Evaluate the Original Model

You may want to compare the evaluation results of the bitflip model with the original model. You can do this by running the following command:

python minimal.py eval-ori \
    --model_name ${model_name} \
    --tasks ['wikitext']

Test the Generation

We also offer a hf-gen script to

Simple Generation

We provide a simple generation subcommand hf-gen as well.

prompt="London is"
max_new_tokens="100"
do_sample="true"
temperature="0.6"
top_k="50"
top_p="0.9"

python minimal.py hf-gen \
    AICrossSim/clm-60m \
    ${prompt} \
    --max_new_tokens ${max_new_tokens} \
    --do_sample ${do_sample} \
    --temperature ${temperature} \
    --top_k ${top_k} \
    --top_p ${top_p} \
    --bitflip_config "default" \
    --default_bitflip_config.x_p_exp=${x_p_exp} \
    --default_bitflip_config.x_p_frac=${x_p_frac} \
    --default_bitflip_config.x_zero_out_t=${x_zero_out_t} \
    --default_bitflip_config.w_p_exp=${w_p_exp} \
    --default_bitflip_config.w_p_frac=${w_p_frac} \
    --default_bitflip_config.w_zero_out_t=${w_zero_out_t}

Our Initial Experiments

For our AICrossSim/clm-1.1b, we sweep x_p_frac and w_p_frac and observe how perplexity and generated texts changes.

Here are some samples of the generated texts: link

Notably, when the perplexity is increase by 1%, the generated text are consistent with the original text.

Bitflip-Aware Pretraining

Similar to the pretraining of script of AICrossSim-CLM (experiments/llm-bitflip/pretrain/run.py), we offer a experiments/llm-bitflip/pretrain/run.py script to run bitflip-aware pretraining from scratch. The subcommands accepts the same arguments as experiments/llm-bitflip/pretrain/run.py, but with an additional argument for bitflip transform.
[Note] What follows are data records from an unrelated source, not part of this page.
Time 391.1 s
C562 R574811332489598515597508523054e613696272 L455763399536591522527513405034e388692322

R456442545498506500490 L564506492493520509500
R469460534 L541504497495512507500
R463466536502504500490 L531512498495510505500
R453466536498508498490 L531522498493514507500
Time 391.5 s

  • For example, we can run the following command to run a bitflip-aware pretraining for AICrossSim-CLM-60M on 2 H100 96GB GPUs.
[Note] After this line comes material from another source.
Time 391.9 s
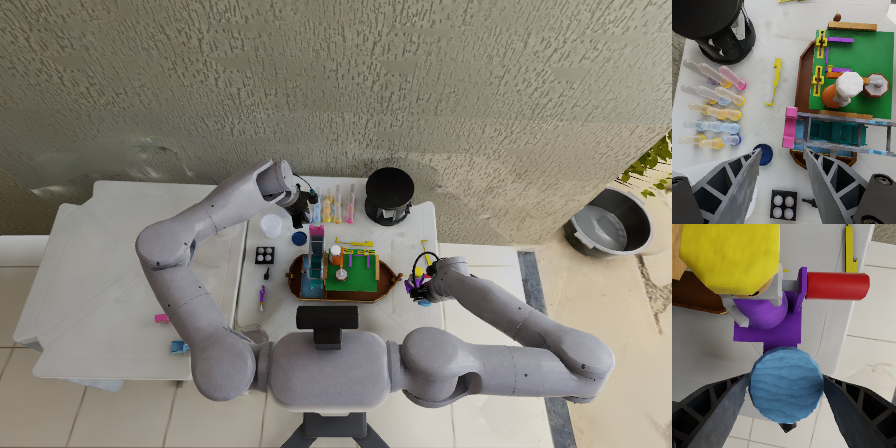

    1. Generate a training config with bitflip transform config.

      cd experiments/llm-bitflip/pretrain
      
      bitflip_transform_config="./configs/meta/fc-only-w-a-exp-frac.yaml"
      python run.py generate-cfg \
          ${bitflip_transform_config} \
          --model_arch "aixsim" \
          --model_flavor "60M" \
          --batch_size 48 \
          --data_parallel_replicate_degree 2\
          --data_parallel_shard_degree -1 \
          --token_num_scale 22 \
          --compile "false" \
          --save_path "./configs/tutorial-60m.yaml"
      
    2. Run the pretraining with the generated config.

      num_gpus="2"
      PYTORCH_CUDA_ALLOC_CONF="expandable_segments:True" STREAM_HF_DATA="1" \
      torchrun --nproc_per_node=${num_gpus} --rdzv_backend c10d \
          --rdzv_endpoint="localhost:0" --local-ranks-filter 0 \
          --role rank --tee 3 \
          run.py pretrain \
          --config configs/tutorial-60m.yaml \
          --metrics_args.enable_wandb false
      
    3. Convert the checkpoint to HuggingFace format.
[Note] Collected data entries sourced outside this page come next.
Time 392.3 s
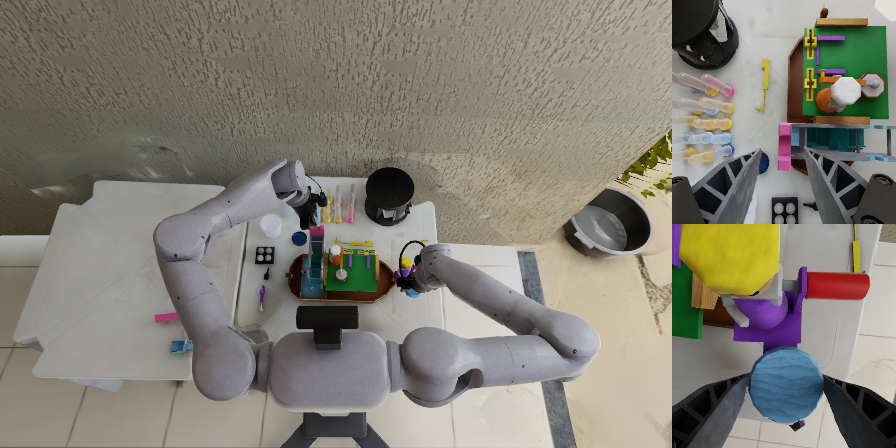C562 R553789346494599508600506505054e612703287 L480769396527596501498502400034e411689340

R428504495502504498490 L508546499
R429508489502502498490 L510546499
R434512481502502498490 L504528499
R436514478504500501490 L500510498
      torchrun_ckpt_path="path/to/torchrun/checkpoint"
      output_dir="path/to/output/dir"
      python run.py convert-ckpt pt2hf \
          "aixsim" "60M" \
          ${torchrun_ckpt_path} \
          ${output_dir}
      

    Our Bitflip-Aware Training Results of AICrossSim-CLM-60M

    We performed bitflip-aware pretraining on AICrossSim-CLM-60M on 2 H100 96GB GPUs for 2.5 hours.